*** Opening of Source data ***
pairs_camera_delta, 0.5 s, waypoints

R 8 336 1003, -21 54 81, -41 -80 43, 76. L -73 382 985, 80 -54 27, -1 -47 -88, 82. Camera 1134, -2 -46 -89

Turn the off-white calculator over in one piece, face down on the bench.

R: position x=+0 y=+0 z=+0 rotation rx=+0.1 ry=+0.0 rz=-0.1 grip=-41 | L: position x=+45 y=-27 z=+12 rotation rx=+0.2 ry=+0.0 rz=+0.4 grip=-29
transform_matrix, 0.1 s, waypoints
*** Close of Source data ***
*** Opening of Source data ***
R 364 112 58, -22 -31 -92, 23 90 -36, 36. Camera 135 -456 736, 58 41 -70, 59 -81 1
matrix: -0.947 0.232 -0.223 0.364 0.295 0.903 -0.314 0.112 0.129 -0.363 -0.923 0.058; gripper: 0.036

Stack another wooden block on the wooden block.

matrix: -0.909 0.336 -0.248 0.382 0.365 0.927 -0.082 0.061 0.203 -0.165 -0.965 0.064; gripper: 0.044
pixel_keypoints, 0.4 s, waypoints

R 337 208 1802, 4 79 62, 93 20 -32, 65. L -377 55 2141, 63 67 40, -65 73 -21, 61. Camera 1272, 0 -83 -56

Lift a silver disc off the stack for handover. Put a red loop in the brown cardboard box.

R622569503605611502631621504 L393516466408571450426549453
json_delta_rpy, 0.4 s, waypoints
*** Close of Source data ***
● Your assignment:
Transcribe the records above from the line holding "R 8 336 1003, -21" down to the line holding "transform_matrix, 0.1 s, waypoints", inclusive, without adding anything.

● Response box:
R 8 336 1003, -21 54 81, -41 -80 43, 76. L -73 382 985, 80 -54 27, -1 -47 -88, 82. Camera 1134, -2 -46 -89

Turn the off-white calculator over in one piece, face down on the bench.

R: position x=+0 y=+0 z=+0 rotation rx=+0.1 ry=+0.0 rz=-0.1 grip=-41 | L: position x=+45 y=-27 z=+12 rotation rx=+0.2 ry=+0.0 rz=+0.4 grip=-29
transform_matrix, 0.1 s, waypoints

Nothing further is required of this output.